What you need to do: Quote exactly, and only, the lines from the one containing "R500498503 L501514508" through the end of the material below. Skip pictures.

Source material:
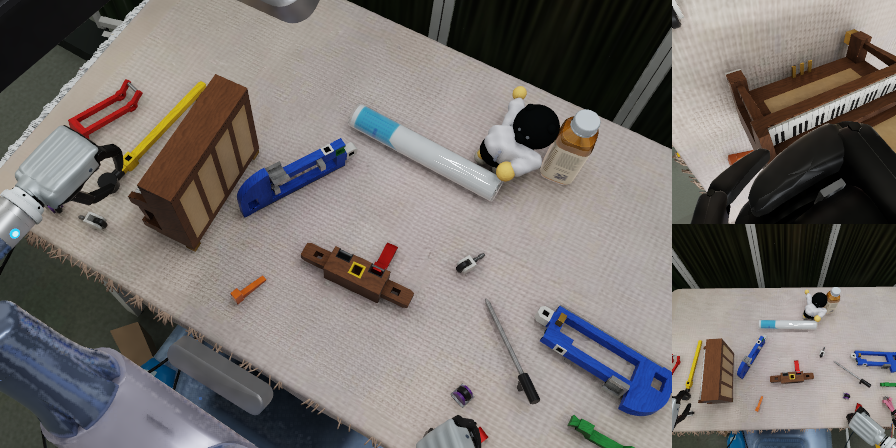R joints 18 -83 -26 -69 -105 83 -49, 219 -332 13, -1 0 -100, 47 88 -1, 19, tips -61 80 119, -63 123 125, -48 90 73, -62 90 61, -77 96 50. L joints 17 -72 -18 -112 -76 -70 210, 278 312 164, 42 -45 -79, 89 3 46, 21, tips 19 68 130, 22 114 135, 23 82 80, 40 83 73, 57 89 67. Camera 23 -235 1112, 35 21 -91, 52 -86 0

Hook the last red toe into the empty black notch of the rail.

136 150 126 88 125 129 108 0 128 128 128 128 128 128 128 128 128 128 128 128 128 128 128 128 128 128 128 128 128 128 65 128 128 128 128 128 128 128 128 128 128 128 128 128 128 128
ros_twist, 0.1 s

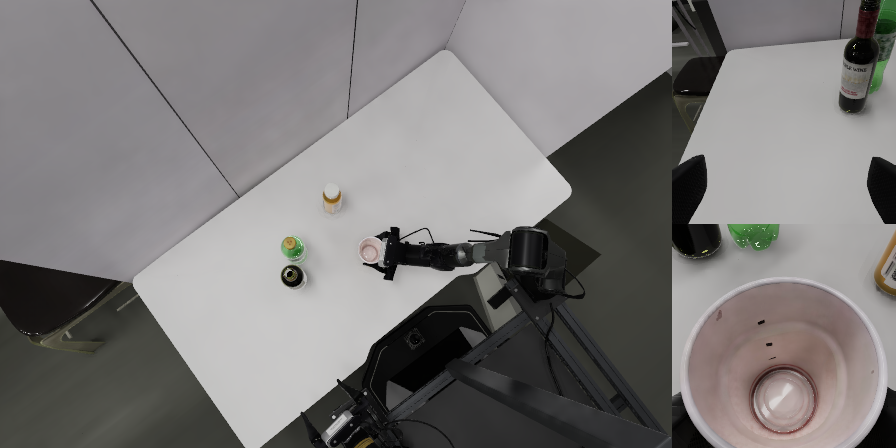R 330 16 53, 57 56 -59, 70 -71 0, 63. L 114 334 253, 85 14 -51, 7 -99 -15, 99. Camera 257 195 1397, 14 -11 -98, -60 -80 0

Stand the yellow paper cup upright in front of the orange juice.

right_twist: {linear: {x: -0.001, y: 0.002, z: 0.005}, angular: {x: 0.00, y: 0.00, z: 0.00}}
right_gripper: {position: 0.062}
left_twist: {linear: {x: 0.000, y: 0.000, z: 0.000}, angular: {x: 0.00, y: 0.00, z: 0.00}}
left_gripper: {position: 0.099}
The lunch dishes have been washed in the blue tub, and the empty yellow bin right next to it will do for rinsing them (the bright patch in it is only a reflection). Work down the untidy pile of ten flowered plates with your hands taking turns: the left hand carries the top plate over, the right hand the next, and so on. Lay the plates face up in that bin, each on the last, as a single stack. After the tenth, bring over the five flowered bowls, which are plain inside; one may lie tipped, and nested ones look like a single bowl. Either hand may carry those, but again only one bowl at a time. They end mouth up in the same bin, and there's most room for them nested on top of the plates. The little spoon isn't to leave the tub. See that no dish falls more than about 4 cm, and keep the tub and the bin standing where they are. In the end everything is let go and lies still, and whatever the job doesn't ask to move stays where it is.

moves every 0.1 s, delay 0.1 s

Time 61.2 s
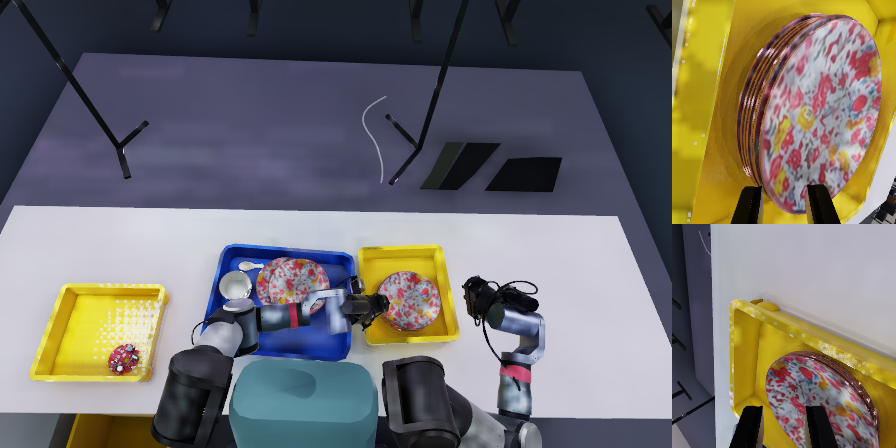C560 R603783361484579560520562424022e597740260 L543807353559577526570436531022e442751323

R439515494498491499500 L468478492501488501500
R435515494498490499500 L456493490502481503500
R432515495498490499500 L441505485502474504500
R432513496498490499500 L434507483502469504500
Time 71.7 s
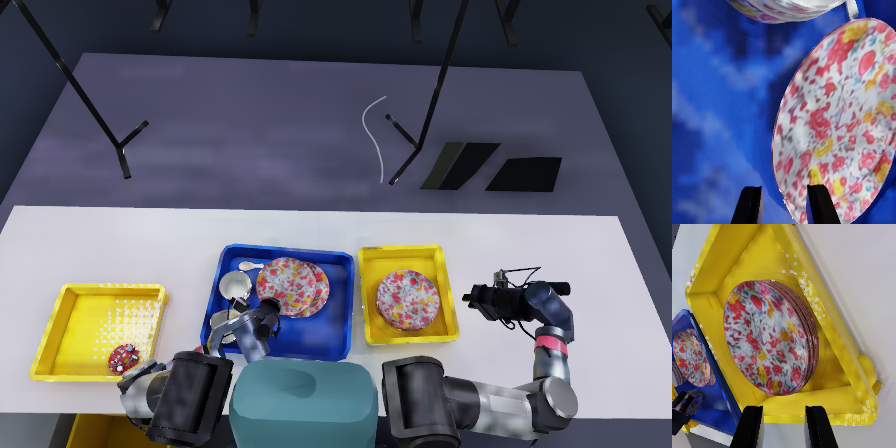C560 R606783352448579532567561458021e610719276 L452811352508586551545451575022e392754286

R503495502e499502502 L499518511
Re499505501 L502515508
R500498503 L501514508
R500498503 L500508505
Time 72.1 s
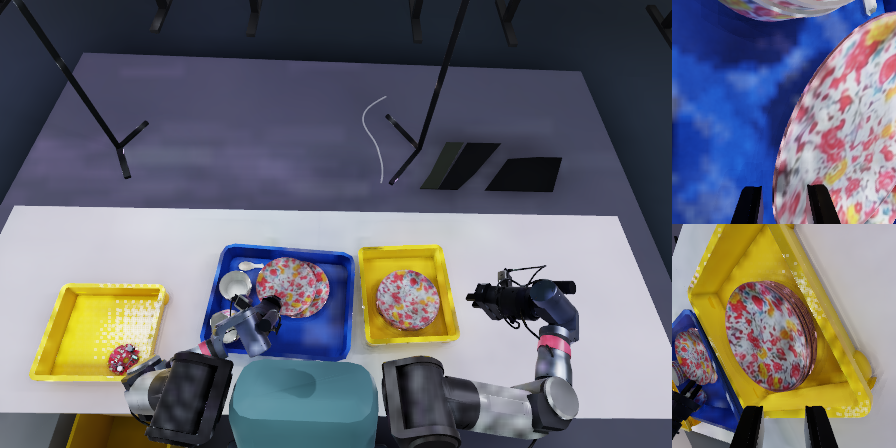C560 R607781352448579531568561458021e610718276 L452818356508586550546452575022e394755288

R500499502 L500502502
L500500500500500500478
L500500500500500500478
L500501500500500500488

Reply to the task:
R500498503 L501514508
R500498503 L500508505
Time 72.1 s
C560 R607781352448579531568561458021e610718276 L452818356508586550546452575022e394755288

R500499502 L500502502
L500500500500500500478
L500500500500500500478
L500501500500500500488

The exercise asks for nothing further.